St. Dunstan’s was old and musty, but the smell, which permeated the church and sacristy, was putrid beyond comprehension. They had been burying people in the catacombs there for hundreds of years, and never before had the smell of decay and death been so prevalent. It got so bad that ladies attending the services would require a handkerchief scented with vinegar or perfume in order to sit through the services, and the parson himself was reported to “sneeze in the midst of discourse and to hold to his pious mouth a handkerchief, in which was some strong and pungent essence, for the purpose of trying to overcome the effluvia.”

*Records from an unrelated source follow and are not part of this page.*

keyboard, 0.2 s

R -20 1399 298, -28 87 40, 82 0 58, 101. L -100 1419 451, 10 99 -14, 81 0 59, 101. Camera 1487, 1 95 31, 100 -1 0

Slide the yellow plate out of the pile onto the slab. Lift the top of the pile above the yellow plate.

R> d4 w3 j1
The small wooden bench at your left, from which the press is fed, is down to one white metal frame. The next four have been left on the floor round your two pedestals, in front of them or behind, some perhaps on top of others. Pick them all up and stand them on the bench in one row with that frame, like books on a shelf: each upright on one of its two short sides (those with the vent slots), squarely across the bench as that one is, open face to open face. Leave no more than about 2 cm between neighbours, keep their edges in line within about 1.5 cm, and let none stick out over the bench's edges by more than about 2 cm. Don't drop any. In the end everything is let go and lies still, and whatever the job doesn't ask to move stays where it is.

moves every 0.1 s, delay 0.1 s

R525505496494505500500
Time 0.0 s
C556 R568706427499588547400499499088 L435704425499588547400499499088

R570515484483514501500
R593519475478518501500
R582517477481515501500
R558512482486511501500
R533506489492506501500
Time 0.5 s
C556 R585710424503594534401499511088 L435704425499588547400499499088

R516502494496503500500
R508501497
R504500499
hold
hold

The matter went on for some months before anyone thought to contact the authorities to investigate. At first the church leaders were afraid that some sort of disease was rampant in the facility, and they contacted the London health department (such as it was in the 18th century), but a study of the parishioners and others nearby found no more deaths or sicknesses than normal. At their wits’ end, the church fathers sought the help of the Bow Street Runners to begin an investigation. The Beadle of St. Dunstan’s, known to history only as “Mr. Otton”, was also a constable for the Runners and he took the matter to his chief, Sir Richard Blunt, who had taken charge of the police force after the death of Henry Fielding.

The smell, Otton told Blunt, reminded him of the smell of rotting corpses, but no one had been buried in St. Dunstan’s in many years, and the catacombs below the church had been adequately sealed. Blunt and Otton launched an investigation, descending into the bowels of the church and inspecting the vaults they found there. None had been disturbed, although the stench was much stronger in the crypt. The sewers, which ran near the church, were also scrutinized, and they were found to be in working order and not leaking offal into the church. Blunt left the church with a firmer understanding of the problem, but with no idea what the cause might be.

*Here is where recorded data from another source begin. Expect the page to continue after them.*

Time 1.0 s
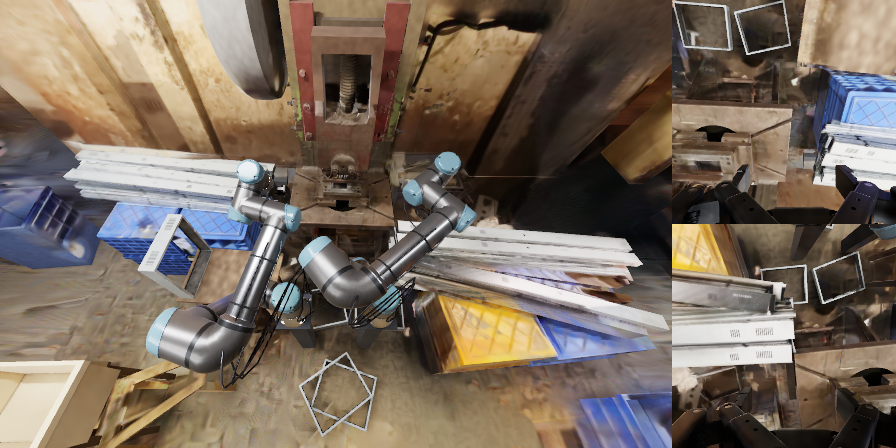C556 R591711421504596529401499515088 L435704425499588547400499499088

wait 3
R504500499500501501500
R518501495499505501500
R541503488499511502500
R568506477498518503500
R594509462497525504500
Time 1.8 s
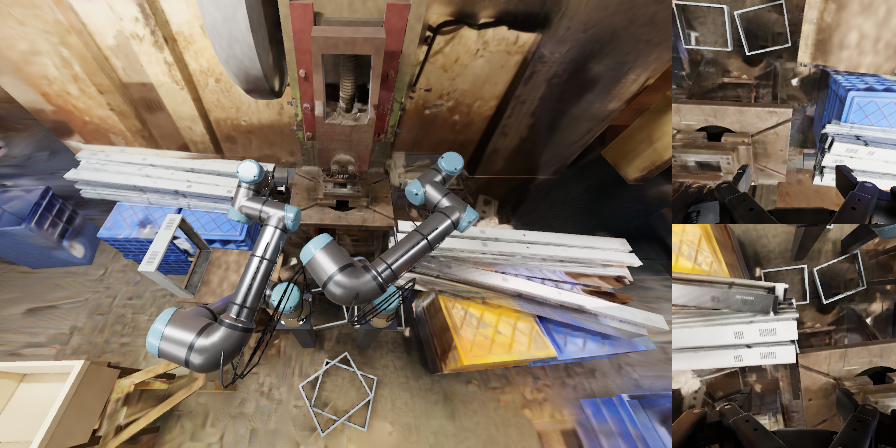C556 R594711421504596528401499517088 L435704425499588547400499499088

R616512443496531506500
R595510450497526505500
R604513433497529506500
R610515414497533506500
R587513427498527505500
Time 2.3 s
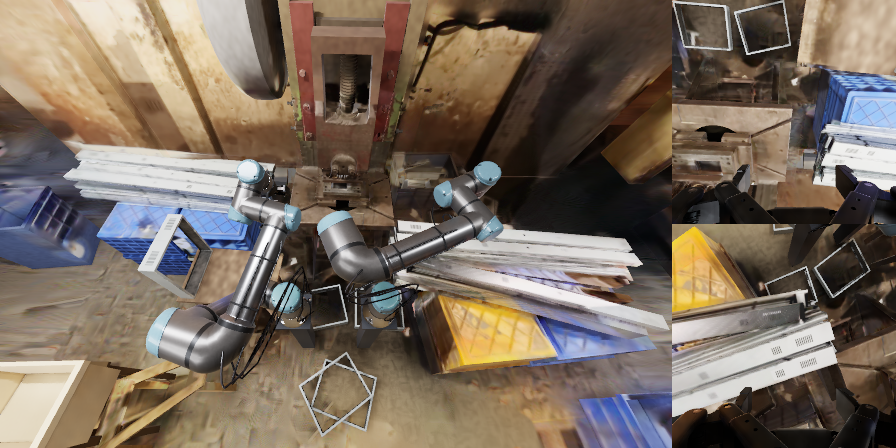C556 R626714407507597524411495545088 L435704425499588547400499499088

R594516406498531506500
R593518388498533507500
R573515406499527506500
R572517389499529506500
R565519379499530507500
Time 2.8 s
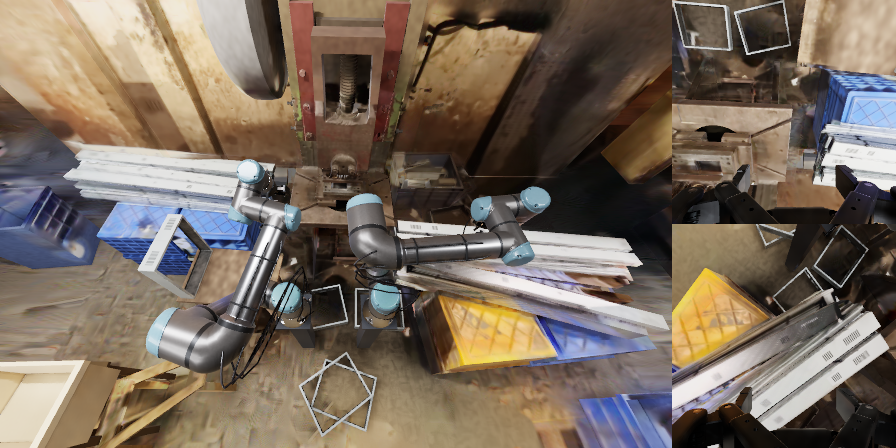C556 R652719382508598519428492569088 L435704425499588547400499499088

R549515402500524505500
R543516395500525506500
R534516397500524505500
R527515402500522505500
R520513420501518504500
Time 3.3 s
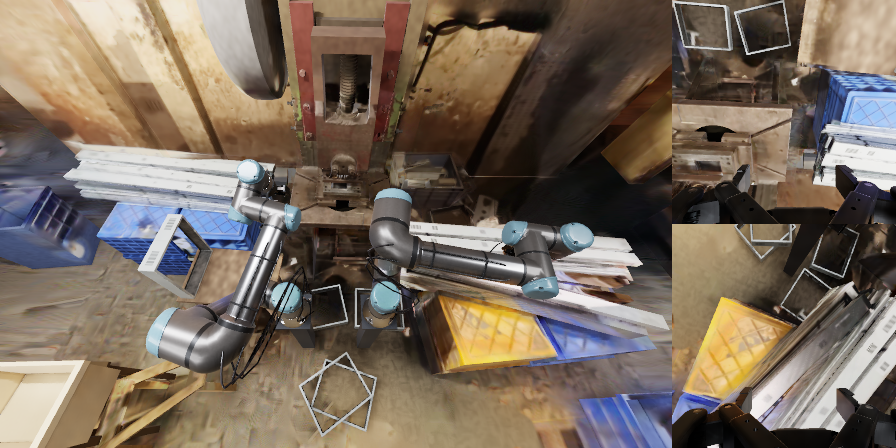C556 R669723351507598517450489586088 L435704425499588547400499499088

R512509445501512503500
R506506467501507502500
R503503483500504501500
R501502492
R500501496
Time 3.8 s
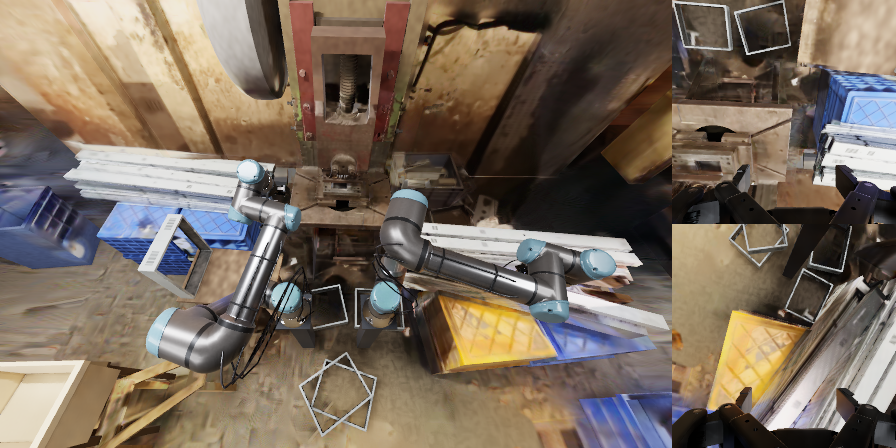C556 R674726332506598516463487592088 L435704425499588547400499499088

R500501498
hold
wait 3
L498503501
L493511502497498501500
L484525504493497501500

Another Runner was to provide the link between Sweeney Todd and the mysterious stench of St. Dunstan’s Church. It seemed that the rumors of the mysterious disappearances of several sailors who vanished after seeking a polishing off at Sweeney’s barbershop had started the gossips’ tongues wagging, and the constable dutifully reported the chit-chat to Blunt. Sir Richard didn’t immediately put Todd together with the smell, but employing the now-common police technique of records investigation, Blunt found that Sweeney Todd had once been accused of theft of a pair of silver shoe buckles. The case had not stood up because the buckles were of a fairly common sort, but the woman who charged the barber with the theft was adamant that her husband, who had mysteriously disappeared one day, had worn the exact same buckles on his shoes.

Sir Richard was savvy enough to assume that where there is smoke, there is fire, and he put Todd’s shop under a close watch. In typical bureaucratic fashion, Sir Richard reported his suspicions to his superiors and was given the green light to “use whatever means might be necessary” to solve the mystery. Over the next several months, three Runners watching Sweeney’s barbershop reported that men had entered the store for a shave or haircut and had not been seen to leave.  Sir Richard became more convinced that Todd was murdering clients, and that somehow, St. Dunstan’s Church was involved. He decided to revisit the vaults, this time with a crew of Bow Street’s finest, to get to the bottom of the issue.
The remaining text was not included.